Abstract and Bio

    Jeremy Clark

    Concordia University, Canada

    The Bitcoin & Blockchain Technology Landscape

    Abstract

    Bitcoin has emerged as the most successful cryptographic currency in history. Within two years of its quiet launch in 2009, Bitcoin grew to comprise billions of dollars of economic value despite only cursory analysis of the system’s design. Since then, researchers have identified hidden-but-important properties of the system, developers and entrepreneurs have proposed promising alternatives and extensions, and major corporations have deployed technologies based on Bitcoin’s data-structure for distributed ledgers (the blockchain). In this talk, we trace Bitcoin’s origins and provide an overview of how it, and its components, are being applied to digital currency and other disintermediated services.


    Biography

    Jeremy Clark is an assistant professor at the Concordia Institute for Information Systems Engineering. He obtained his PhD from the University of Waterloo, where his dissertation, awarded Waterloo’s Gold Medal, was on designing and deploying secure voting systems that provide a provably correct tally, and included Scantegrity -- the first use of an end-to-end verifiable system in a public sector election. He recently became interested in Bitcoin and has contributed to one of the first academic papers in the area, several research projects, and a textbook. Beyond research, he has worked with several municipalities on voting technology and testified to the Canadian Senate on Bitcoin.

    Abstract and Bio

    François Laviolette

    Laval University, Canada

    Machine Learning, Big Data and Security

    Abstract

    (TBA)


    Biography

    François Laviolette is a full Professor at the department of Computer Science and Software Engineering of Laval University. He received his doctorate in graph theory at the University of Montreal in 1995. His thesis solved an old problem that had been studied among others by the mathematician Paul Erdos.

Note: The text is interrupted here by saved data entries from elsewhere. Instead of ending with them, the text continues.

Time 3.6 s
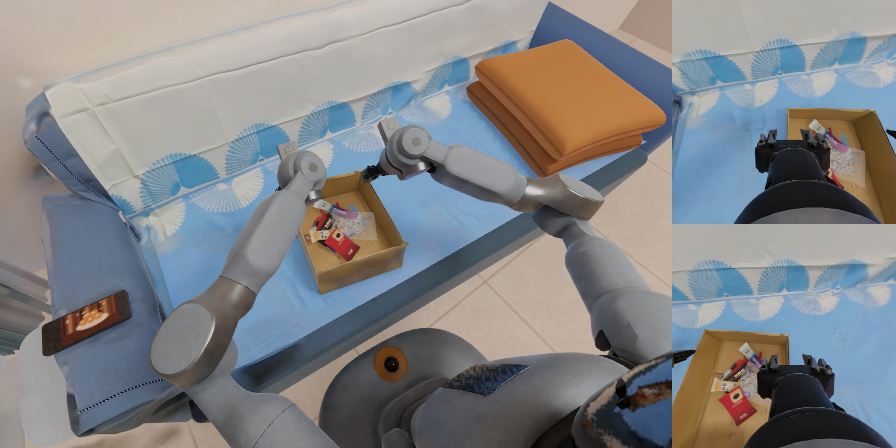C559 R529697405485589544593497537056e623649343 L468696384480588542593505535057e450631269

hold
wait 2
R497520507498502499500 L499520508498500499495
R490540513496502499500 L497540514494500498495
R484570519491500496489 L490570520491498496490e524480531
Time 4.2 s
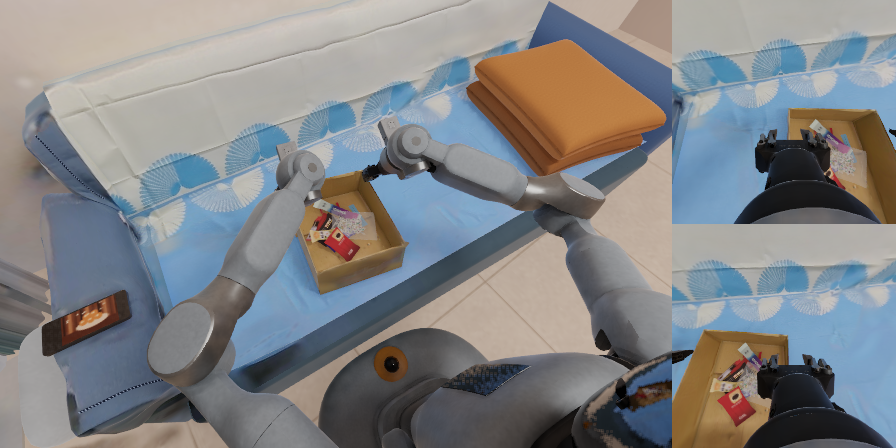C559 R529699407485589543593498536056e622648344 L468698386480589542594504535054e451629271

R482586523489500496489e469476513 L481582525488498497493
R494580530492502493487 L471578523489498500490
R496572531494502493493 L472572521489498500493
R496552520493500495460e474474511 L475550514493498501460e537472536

    For over 10 years, his main area of research has been Machine Learning. More specifically, he develops learning algorithms to solve new types of learning problems, including problems relating to genomics and proteomics. He is currently the director of the new Big Data Research Center at Laval University.

    Abstract and Bio

    Jean-Yves Marion

    LORIA, France

    A Morphological Approach to Binary Code Analysis

    Abstract

    Binary code analysis is a complex process which can be performed nowadays only by skilled cybersecurity experts whose workload just keeps increasing. Uses cases include vulnerabilities detection, testing, clustering and classification, malware analysis, etc... We develop a tool named Gorille, which is based on the reconstruction of an high level semantics for the binary code. Control flow graphs provide a fair level of abstraction to deal with the binary codes they represent. After applying some graph rewriting rules to normalize these graphs, our software tackles the subgraph search problem in a way which is both efficient and convenient for that kind of graphs. This technique is described as morphological analysis as it recognizes the whole shape of the malware.

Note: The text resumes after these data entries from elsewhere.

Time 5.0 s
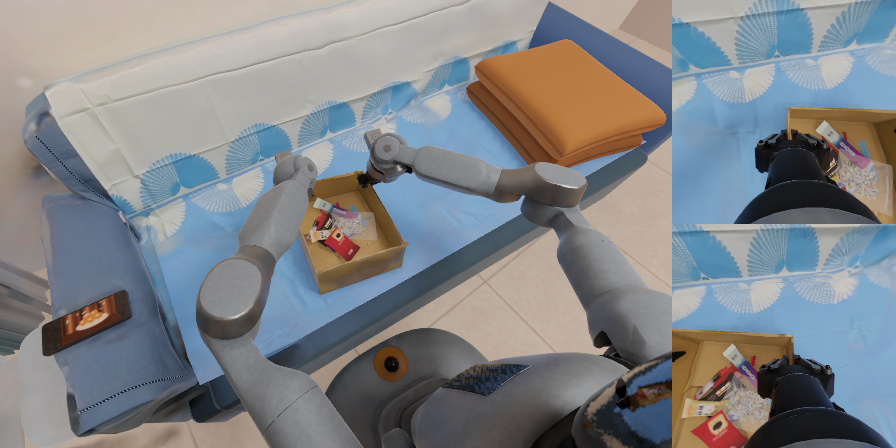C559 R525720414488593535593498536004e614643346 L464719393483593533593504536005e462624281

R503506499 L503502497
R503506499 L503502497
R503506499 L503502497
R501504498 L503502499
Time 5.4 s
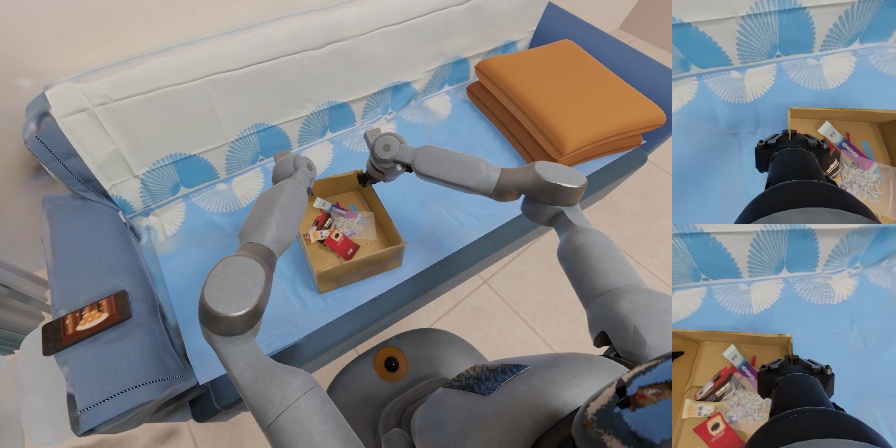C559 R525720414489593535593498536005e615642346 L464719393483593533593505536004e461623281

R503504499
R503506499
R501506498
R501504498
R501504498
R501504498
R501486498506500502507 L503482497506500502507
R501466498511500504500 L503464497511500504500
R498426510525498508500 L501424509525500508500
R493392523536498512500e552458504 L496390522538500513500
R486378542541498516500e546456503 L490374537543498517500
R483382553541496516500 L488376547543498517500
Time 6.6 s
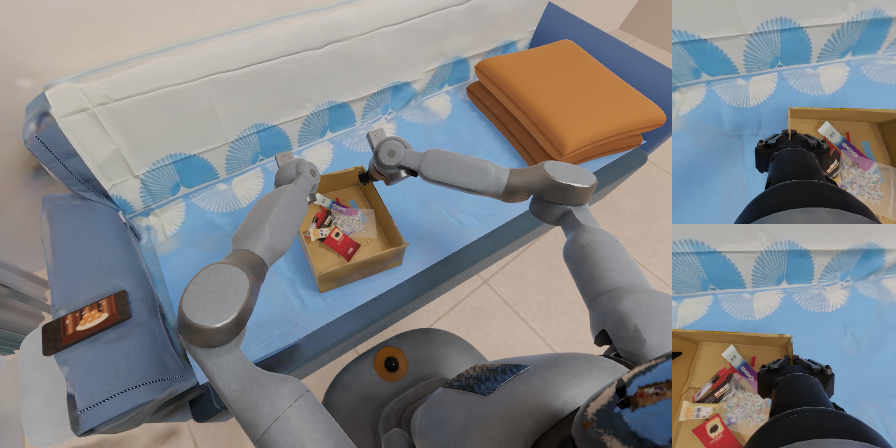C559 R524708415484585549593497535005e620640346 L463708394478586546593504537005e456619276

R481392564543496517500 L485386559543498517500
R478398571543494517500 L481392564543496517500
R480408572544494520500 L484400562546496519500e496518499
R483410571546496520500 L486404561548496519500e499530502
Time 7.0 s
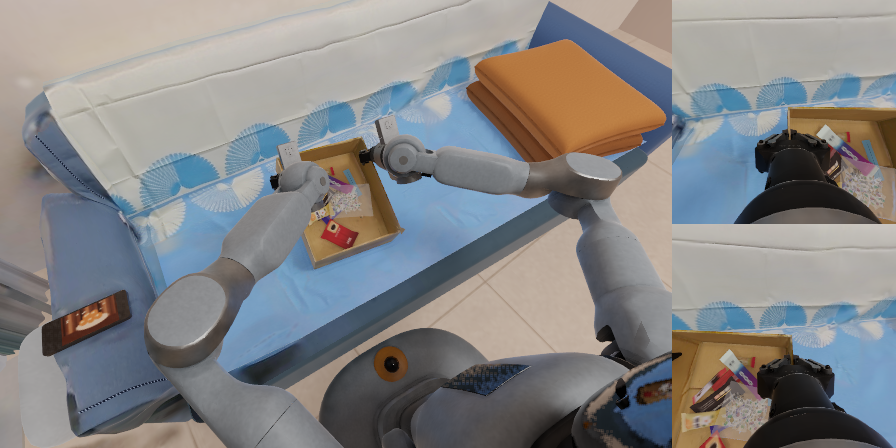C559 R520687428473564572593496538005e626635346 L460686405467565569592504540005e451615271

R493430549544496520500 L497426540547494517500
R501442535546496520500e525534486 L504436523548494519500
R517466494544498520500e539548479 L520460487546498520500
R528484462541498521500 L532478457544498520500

    That being said, some pitfalls still need to be considered. First of all, the output can only get as good as the input data. And it is known that static disassembly cannot produce the perfect control flow graph since this problem is undecidable. As a matter of facts, malware heavily use obfuscation techniques such as opaque predicates to hide their payloads and confuse analyses. Dynamic analysis should then be used along with static disassembly to combine their strengths. Another dangerous pitfall feared by every expert is the so-called false positives rate : false alarms that make them waste indeed a precious time assessing the reality of the threat. Shared binary code is not always relevant as many software embed static standard libraries. Gorille's solution to this issue lies in graph rewriting. By rewriting classic subgraphs into configuration-based special nodes, we even obtain an higher abstraction of the control flow graph.


    Biography

    Jean-Yves Marion is professor at Université de Lorraine, France. He is the director of the computer science lab LORIA (www.loria.fr) which is affiliated to CNRS, Inria and Université de Lorraine. He got his habilitation in 2002 from Université Nancy 2 and his Phd Thesis from Université Paris 7. He spent two years at Indiana University. His research interests are in two main domains: (i) in proof theory and computation complexity, and (ii) in computer security and more specifically in malware. He is one of the co-founder of the High Security Lab (LHS) which was in 2010 a unique research platform to conduct computer security experiments. He published about 80 papers and supervised about 25 PhD thesis. Since 2015, he is a senior member of Institut Universitaire de France.